Beans, ah, the beans! / 14ymedio, Yoani Sanchez

Beans are an effective indicator to calculate the cost of living in Cuba. (DC)
Beans are an effective indicator to calculate the cost of living in Cuba. (DC)

14ymedio bigger14ymedio, Generation Y, Yoani Sanchez, 31 December 2015 – Tiny and tasty, they seem to look at us from the plate and mock the work it takes to get them. Beans are not only a part of our traditional cuisine, they constitute an effective indicator to calculate the cost of living in Cuba. The price increases these delicious little bits have experienced in the past year is proof of the disastrous economic policy promoted by Raul Castro.

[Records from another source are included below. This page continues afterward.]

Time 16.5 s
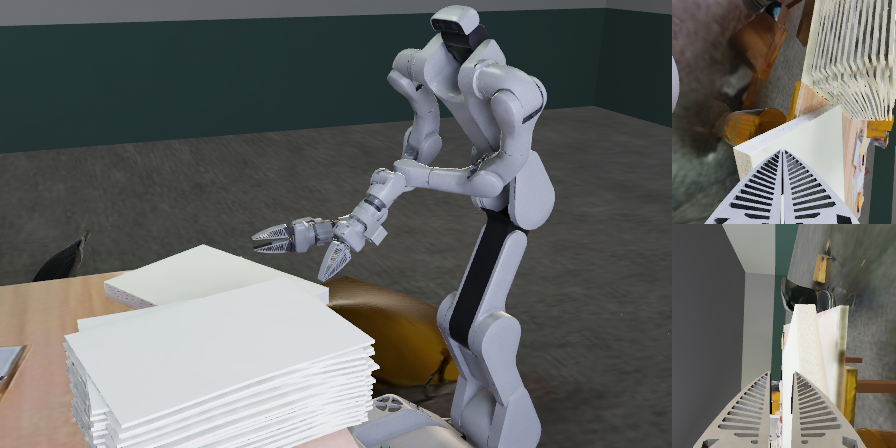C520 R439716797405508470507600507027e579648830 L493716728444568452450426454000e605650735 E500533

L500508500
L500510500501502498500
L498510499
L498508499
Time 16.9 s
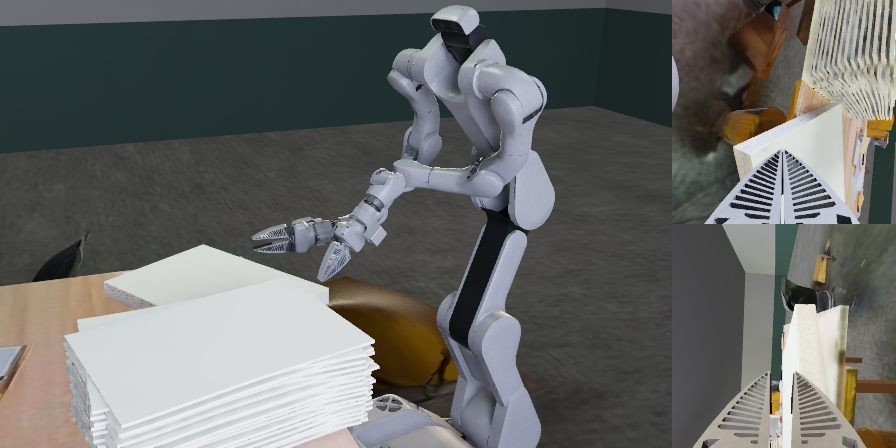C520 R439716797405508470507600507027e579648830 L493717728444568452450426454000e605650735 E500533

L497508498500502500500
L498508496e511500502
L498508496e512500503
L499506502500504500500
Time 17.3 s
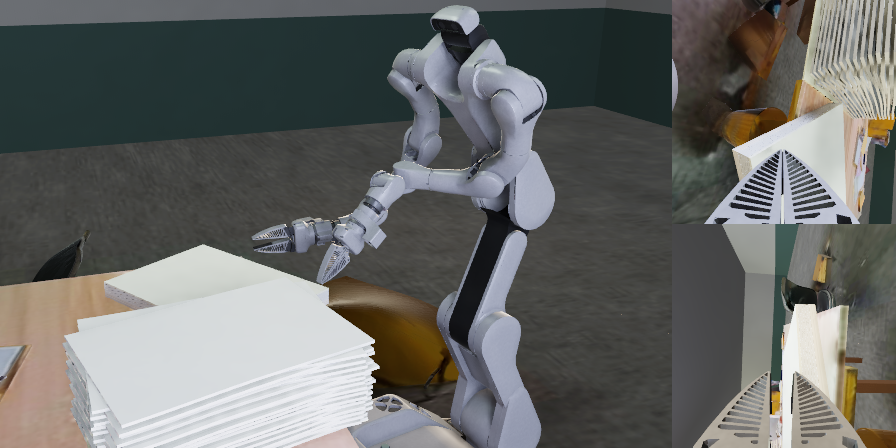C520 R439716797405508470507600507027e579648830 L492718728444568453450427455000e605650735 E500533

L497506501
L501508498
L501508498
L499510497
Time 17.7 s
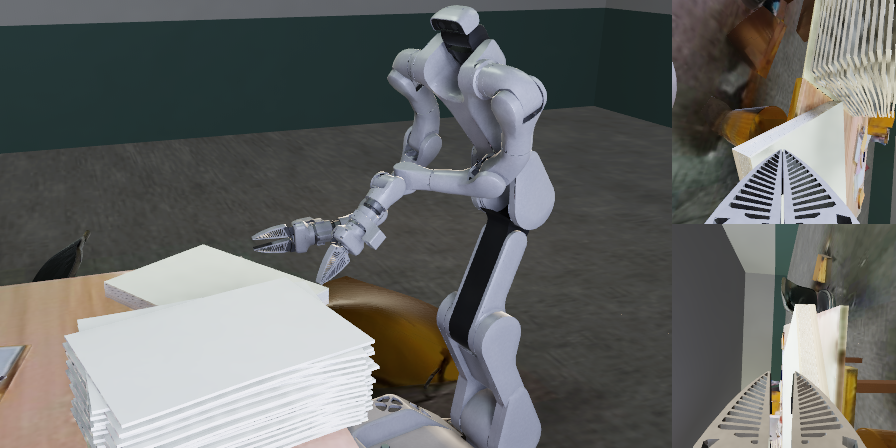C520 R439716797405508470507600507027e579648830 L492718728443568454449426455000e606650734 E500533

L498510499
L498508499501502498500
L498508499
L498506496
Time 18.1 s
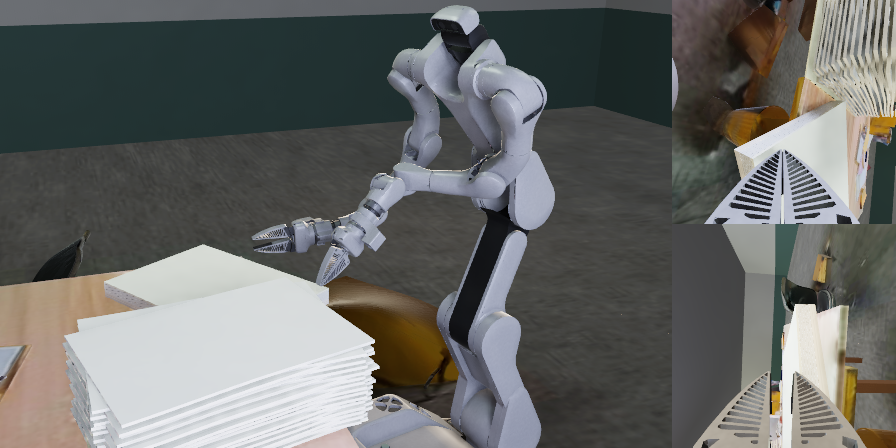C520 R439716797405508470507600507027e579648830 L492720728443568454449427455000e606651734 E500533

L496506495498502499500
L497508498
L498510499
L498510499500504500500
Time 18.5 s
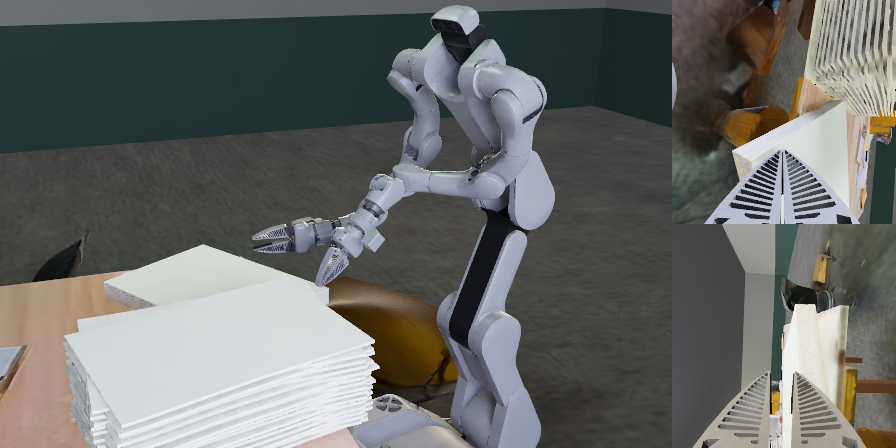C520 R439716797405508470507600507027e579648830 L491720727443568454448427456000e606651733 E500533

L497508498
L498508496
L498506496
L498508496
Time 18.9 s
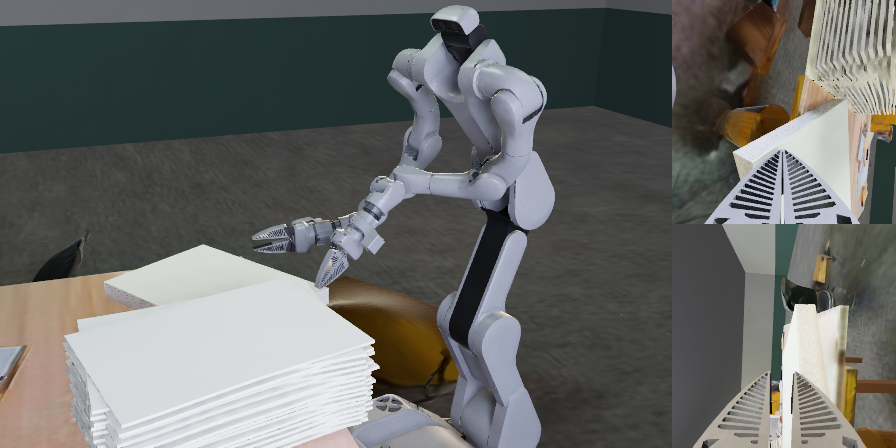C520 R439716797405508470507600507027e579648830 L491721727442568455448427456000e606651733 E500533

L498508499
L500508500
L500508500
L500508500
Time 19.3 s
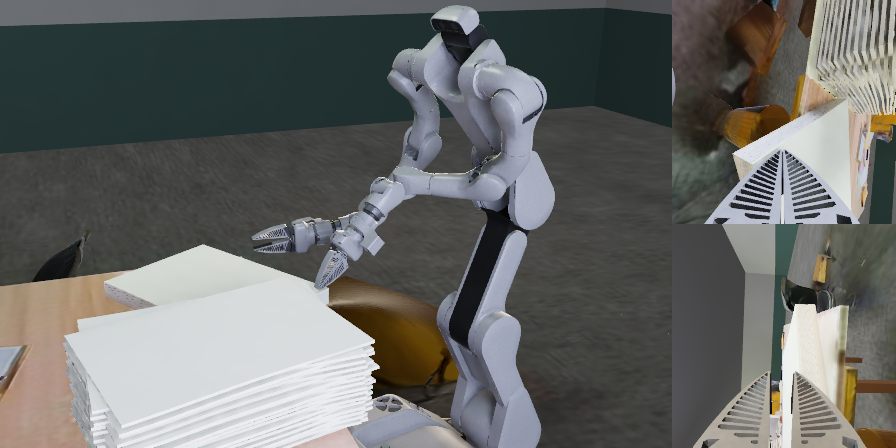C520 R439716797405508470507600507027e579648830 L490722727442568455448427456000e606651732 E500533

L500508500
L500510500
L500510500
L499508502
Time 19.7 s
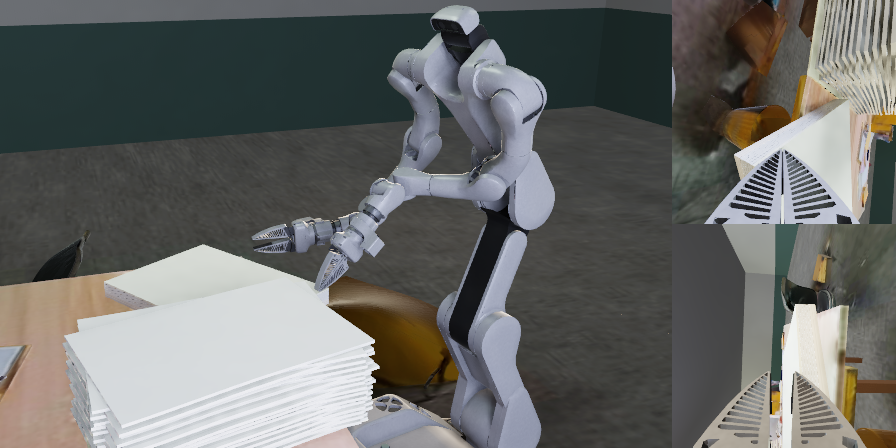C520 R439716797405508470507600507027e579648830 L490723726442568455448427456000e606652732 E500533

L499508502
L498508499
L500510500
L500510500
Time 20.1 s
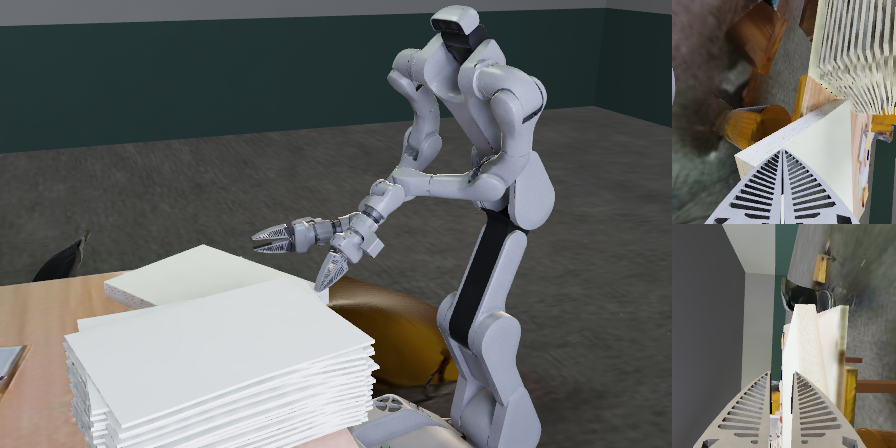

When, in February of 2008, the former Minister of the Armed Forces assumed the presidency of the country, many were betting on the pragmatic character of his mandate. His sympathizers never stopped reminding us of the phrase in which he asserted, “Beans are more important than canons.” They predicted that our national agriculture would work like certain farms managed by the Ministry of the Armed Forces and the Youth Labor Army.

Hopes that overlooked José Martí’s accurate maxim, “A nation is not founded like a military camp is commanded.” The behavior of a soldier in the trenches can never be equated with a farmer’s day, and an officer’s command to bend one’s back over the earth has nothing in common with the efforts of a peasant to hire someone to bring in his harvest.

The harangues against the invasive marabou weed, launched by Raul Castro in his first years as president, fueled expectations, as did his call to put a glass of milk on every Cuban’s breakfast table. The Raulistas discerned in those statements the soaring of food production and the bringing down to earth of prices, to be consistent with wages. But neither occurred.

Instead, in recent months consumers have suffered a significant increase in the cost of agricultural products. If the year started with a pound of black beans costing between 12 and 15 Cuban pesos, at the close of December the price varied between 15 and 20 pesos – the wages of an entire working day – reaching the staggering price of 30 pesos in the case of garbanzo beans.

Meanwhile, the average monthly wages in the country only grew from 581 to 640 Cuban pesos (roughly $25 US), a symbolic increase which, expressed in a worker’s purchasing power, equals about three more pounds of beans a month. The results Raul Castro has achieved with his much-vaunted methods are not far removed from the little his brother Fidel Castro achieved with his grandiose agricultural and livestock projects.

The usufruct leasing of land to farmers ran up against the bureaucracy, excessive controls and the poor state of the leased land. El Trigal, the experimental wholesale market, is a sequence of empty stalls, petulant bananas and high prices. In reality, it is easier to find an apple brought from thousands of miles away than an orange or chiromoya planted in our own fields. For the coming year, the country will spend 1.94 billion dollars on food imports, and nobody even talks about the battle against the invasive marabou weed any more.

“I have to earn my beans,” says a teacher, as he justifies dedicating his workday to cooking pork, along with a portion of“Moors and Christians”– as we call black beans and rice – that he sells illegally to the workers at a hospital. Because yes, our lives revolve, rise and fall around those delicious little bits that we long to put on our plates. Expensive and tasty, they are the best indicator of the General’s failure.